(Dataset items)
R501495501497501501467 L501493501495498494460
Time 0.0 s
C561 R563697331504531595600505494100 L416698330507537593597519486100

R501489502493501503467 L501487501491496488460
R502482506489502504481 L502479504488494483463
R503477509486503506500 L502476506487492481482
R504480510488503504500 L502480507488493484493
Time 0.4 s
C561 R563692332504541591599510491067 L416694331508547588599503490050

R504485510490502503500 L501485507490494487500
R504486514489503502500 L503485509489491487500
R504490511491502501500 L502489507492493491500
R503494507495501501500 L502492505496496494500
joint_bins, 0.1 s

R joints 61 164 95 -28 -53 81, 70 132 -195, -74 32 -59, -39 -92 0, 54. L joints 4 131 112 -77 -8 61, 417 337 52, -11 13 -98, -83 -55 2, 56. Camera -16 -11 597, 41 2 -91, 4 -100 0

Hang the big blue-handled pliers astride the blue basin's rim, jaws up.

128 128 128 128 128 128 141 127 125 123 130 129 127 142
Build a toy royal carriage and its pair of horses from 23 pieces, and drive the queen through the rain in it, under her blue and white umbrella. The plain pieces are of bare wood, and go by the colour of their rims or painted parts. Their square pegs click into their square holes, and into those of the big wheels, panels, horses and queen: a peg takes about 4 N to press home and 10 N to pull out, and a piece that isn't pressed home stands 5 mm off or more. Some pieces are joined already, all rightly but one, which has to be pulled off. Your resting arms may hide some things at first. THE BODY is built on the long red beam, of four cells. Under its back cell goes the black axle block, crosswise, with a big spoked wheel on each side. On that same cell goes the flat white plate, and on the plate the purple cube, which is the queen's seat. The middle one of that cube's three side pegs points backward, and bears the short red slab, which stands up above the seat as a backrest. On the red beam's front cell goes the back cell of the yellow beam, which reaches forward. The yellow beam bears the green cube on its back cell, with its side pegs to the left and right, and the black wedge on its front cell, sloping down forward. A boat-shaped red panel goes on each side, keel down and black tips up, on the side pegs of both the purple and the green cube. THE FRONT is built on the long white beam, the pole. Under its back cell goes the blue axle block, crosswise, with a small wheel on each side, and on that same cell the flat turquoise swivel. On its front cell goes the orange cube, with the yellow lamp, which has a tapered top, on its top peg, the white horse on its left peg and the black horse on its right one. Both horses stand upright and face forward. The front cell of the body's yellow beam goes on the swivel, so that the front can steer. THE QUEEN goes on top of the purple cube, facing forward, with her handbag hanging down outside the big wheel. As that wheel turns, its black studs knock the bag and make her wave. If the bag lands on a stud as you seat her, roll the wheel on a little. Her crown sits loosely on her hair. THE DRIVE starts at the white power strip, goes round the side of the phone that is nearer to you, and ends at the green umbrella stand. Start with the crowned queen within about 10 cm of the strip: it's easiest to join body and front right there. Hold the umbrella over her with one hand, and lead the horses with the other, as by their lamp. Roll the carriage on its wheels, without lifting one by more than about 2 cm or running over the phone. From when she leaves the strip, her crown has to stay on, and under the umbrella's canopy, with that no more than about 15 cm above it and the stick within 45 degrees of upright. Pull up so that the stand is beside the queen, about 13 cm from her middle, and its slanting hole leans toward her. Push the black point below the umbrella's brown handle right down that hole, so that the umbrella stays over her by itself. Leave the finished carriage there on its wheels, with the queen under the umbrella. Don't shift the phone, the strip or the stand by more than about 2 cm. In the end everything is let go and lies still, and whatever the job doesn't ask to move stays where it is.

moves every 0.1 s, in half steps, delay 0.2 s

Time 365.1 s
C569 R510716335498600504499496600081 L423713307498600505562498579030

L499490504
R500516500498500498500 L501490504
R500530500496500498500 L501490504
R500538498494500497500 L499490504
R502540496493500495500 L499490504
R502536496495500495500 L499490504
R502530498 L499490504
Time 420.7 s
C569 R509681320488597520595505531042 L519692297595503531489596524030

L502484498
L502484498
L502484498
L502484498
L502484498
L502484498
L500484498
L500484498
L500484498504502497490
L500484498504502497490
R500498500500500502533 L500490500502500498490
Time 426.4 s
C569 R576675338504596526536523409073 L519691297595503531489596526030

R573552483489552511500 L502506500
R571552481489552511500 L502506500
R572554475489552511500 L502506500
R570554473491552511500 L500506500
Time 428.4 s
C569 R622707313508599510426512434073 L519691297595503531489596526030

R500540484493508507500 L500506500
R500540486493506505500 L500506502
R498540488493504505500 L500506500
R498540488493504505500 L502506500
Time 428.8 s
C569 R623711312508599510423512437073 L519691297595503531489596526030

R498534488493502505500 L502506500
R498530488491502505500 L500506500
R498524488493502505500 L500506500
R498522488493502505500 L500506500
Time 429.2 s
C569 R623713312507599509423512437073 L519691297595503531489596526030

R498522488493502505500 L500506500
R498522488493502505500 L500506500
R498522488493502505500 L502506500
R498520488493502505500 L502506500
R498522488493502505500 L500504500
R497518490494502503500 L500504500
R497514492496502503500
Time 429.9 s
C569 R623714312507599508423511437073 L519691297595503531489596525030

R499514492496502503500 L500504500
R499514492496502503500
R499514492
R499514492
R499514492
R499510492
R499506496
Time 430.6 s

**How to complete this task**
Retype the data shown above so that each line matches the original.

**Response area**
R501495501497501501467 L501493501495498494460
Time 0.0 s
C561 R563697331504531595600505494100 L416698330507537593597519486100

R501489502493501503467 L501487501491496488460
R502482506489502504481 L502479504488494483463
R503477509486503506500 L502476506487492481482
R504480510488503504500 L502480507488493484493
Time 0.4 s
C561 R563692332504541591599510491067 L416694331508547588599503490050

R504485510490502503500 L501485507490494487500
R504486514489503502500 L503485509489491487500
R504490511491502501500 L502489507492493491500
R503494507495501501500 L502492505496496494500
joint_bins, 0.1 s

R joints 61 164 95 -28 -53 81, 70 132 -195, -74 32 -59, -39 -92 0, 54. L joints 4 131 112 -77 -8 61, 417 337 52, -11 13 -98, -83 -55 2, 56. Camera -16 -11 597, 41 2 -91, 4 -100 0

Hang the big blue-handled pliers astride the blue basin's rim, jaws up.

128 128 128 128 128 128 141 127 125 123 130 129 127 142
Build a toy royal carriage and its pair of horses from 23 pieces, and drive the queen through the rain in it, under her blue and white umbrella. The plain pieces are of bare wood, and go by the colour of their rims or painted parts. Their square pegs click into their square holes, and into those of the big wheels, panels, horses and queen: a peg takes about 4 N to press home and 10 N to pull out, and a piece that isn't pressed home stands 5 mm off or more. Some pieces are joined already, all rightly but one, which has to be pulled off. Your resting arms may hide some things at first. THE BODY is built on the long red beam, of four cells. Under its back cell goes the black axle block, crosswise, with a big spoked wheel on each side. On that same cell goes the flat white plate, and on the plate the purple cube, which is the queen's seat. The middle one of that cube's three side pegs points backward, and bears the short red slab, which stands up above the seat as a backrest. On the red beam's front cell goes the back cell of the yellow beam, which reaches forward. The yellow beam bears the green cube on its back cell, with its side pegs to the left and right, and the black wedge on its front cell, sloping down forward. A boat-shaped red panel goes on each side, keel down and black tips up, on the side pegs of both the purple and the green cube. THE FRONT is built on the long white beam, the pole. Under its back cell goes the blue axle block, crosswise, with a small wheel on each side, and on that same cell the flat turquoise swivel. On its front cell goes the orange cube, with the yellow lamp, which has a tapered top, on its top peg, the white horse on its left peg and the black horse on its right one. Both horses stand upright and face forward. The front cell of the body's yellow beam goes on the swivel, so that the front can steer. THE QUEEN goes on top of the purple cube, facing forward, with her handbag hanging down outside the big wheel. As that wheel turns, its black studs knock the bag and make her wave. If the bag lands on a stud as you seat her, roll the wheel on a little. Her crown sits loosely on her hair. THE DRIVE starts at the white power strip, goes round the side of the phone that is nearer to you, and ends at the green umbrella stand. Start with the crowned queen within about 10 cm of the strip: it's easiest to join body and front right there. Hold the umbrella over her with one hand, and lead the horses with the other, as by their lamp. Roll the carriage on its wheels, without lifting one by more than about 2 cm or running over the phone. From when she leaves the strip, her crown has to stay on, and under the umbrella's canopy, with that no more than about 15 cm above it and the stick within 45 degrees of upright. Pull up so that the stand is beside the queen, about 13 cm from her middle, and its slanting hole leans toward her. Push the black point below the umbrella's brown handle right down that hole, so that the umbrella stays over her by itself. Leave the finished carriage there on its wheels, with the queen under the umbrella. Don't shift the phone, the strip or the stand by more than about 2 cm. In the end everything is let go and lies still, and whatever the job doesn't ask to move stays where it is.

moves every 0.1 s, in half steps, delay 0.2 s

Time 365.1 s
C569 R510716335498600504499496600081 L423713307498600505562498579030

L499490504
R500516500498500498500 L501490504
R500530500496500498500 L501490504
R500538498494500497500 L499490504
R502540496493500495500 L499490504
R502536496495500495500 L499490504
R502530498 L499490504
Time 420.7 s
C569 R509681320488597520595505531042 L519692297595503531489596524030

L502484498
L502484498
L502484498
L502484498
L502484498
L502484498
L500484498
L500484498
L500484498504502497490
L500484498504502497490
R500498500500500502533 L500490500502500498490
Time 426.4 s
C569 R576675338504596526536523409073 L519691297595503531489596526030

R573552483489552511500 L502506500
R571552481489552511500 L502506500
R572554475489552511500 L502506500
R570554473491552511500 L500506500
Time 428.4 s
C569 R622707313508599510426512434073 L519691297595503531489596526030

R500540484493508507500 L500506500
R500540486493506505500 L500506502
R498540488493504505500 L500506500
R498540488493504505500 L502506500
Time 428.8 s
C569 R623711312508599510423512437073 L519691297595503531489596526030

R498534488493502505500 L502506500
R498530488491502505500 L500506500
R498524488493502505500 L500506500
R498522488493502505500 L500506500
Time 429.2 s
C569 R623713312507599509423512437073 L519691297595503531489596526030

R498522488493502505500 L500506500
R498522488493502505500 L500506500
R498522488493502505500 L502506500
R498520488493502505500 L502506500
R498522488493502505500 L500504500
R497518490494502503500 L500504500
R497514492496502503500
Time 429.9 s
C569 R623714312507599508423511437073 L519691297595503531489596525030

R499514492496502503500 L500504500
R499514492496502503500
R499514492
R499514492
R499514492
R499510492
R499506496
Time 430.6 s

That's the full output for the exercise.